What It Means For Your Portfolio
In spite of the many ways to manipulate share prices, they all tend to have an effect only in the short-term. It’s very difficult to sustain a manipulation for a long time period because of the near infinite amounts of capital needed to continually influence share prices.
In the US, for example, when bear markets hit, regulators often ask who the big short sellers are profiting from the misery of others. The reality is share price declines for sustained periods are a function of lack of demand for long periods. In essence, when buyers disappear the only way for prices to go is down. The mythical short seller with the power to drive markets ever lower for long periods simply doesn’t exist.
But just because the mythical creature doesn’t exist doesn’t mean long-term share price manipulation isn’t possible. And most recently we’ve seen it in China.
Should China Stock Holders Be Terrified?
Word has leaked that the Chinese government has restricted the sale of shares on stocks. Due to the inner turmoil economically, it makes logical sense, at first glance, for the government to stem the tide of a big selloff by shareholders to short up liquidity.
The problem is it has quite the opposite effect as shareholders lose confidence in the marketplace. No longer are sales permitted meaning supply vanishes.

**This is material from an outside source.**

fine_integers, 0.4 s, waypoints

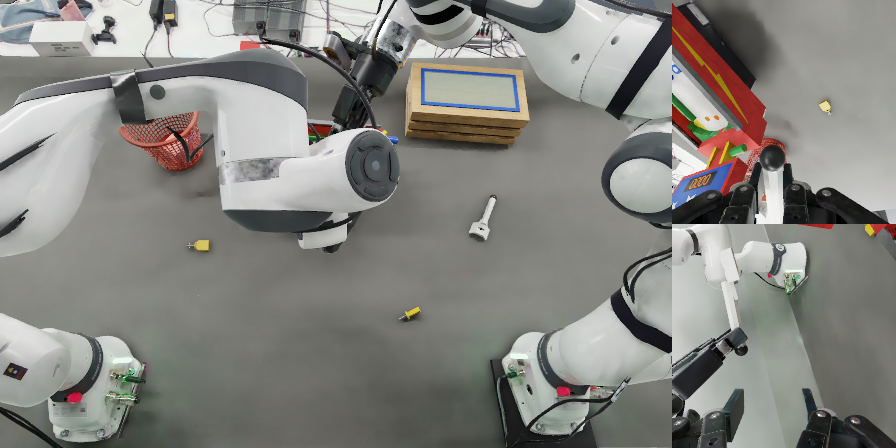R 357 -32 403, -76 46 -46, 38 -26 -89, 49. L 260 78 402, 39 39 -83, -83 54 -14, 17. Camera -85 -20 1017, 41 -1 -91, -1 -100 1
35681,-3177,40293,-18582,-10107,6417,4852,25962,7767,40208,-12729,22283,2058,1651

While the policy is in place, it makes sense that share prices hold their ground, but once the policy is lifted a wave of panic selling can cascade through the market.
How To Play It
If you own Chinese stocks, and are not yet affected, now would be a great time to discuss the proposed/in-effect restrictions on sales with your financial advisor to see how best to navigate what could be highly choppy waters in the coming months.